Shadow clocks were modified sundials that allowed for greater precision in determining the time of day, and were first used around 1500 BCE. Their major innovation was a modified, more precise gnomon that allowed for the division of night time into 50 parts, with an additional two "twilight hours" in the morning and evening. The shadow clock gnomon was made up of a long stem divided into six parts, as well as an elevated crossbar that cast a shadow over the marks. This early clock was positioned eastward in the morning, while at noon it was rotated to face west to measure shadows cast by the setting sun. The concept of measured shadows were adapted into larger, more public designs in the form of obelisks.
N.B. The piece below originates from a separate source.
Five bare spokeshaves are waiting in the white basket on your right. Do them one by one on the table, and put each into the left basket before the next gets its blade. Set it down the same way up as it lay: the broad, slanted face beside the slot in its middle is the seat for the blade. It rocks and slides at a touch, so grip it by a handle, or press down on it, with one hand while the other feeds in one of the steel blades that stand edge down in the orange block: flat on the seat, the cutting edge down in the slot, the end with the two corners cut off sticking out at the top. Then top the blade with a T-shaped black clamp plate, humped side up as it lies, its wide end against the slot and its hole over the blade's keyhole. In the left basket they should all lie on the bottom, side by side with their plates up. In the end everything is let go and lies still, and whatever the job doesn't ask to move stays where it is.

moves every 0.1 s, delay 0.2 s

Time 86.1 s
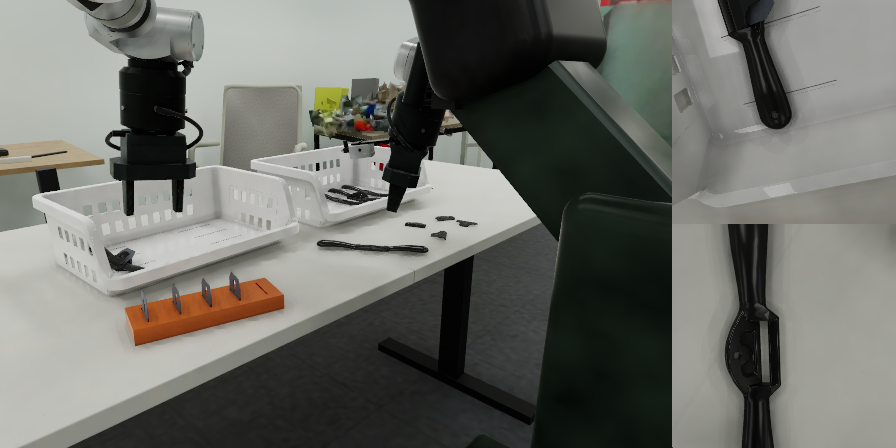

Markers around the obelisk would indicate units of time, including morning and afternoon as well as the summer and winter solstices for ceremonial purposes.

==Merkhets==
Using plumb-lines called merkhets, the Egyptians could calculate time at night, provided the stars were visible. Used since at least 600 BCE, two of these instruments were aligned with Polaris, the North pole star, creating a north–south meridian. By observing certain stars as they crossed the line created with the merkhets, they could accurately gauge time.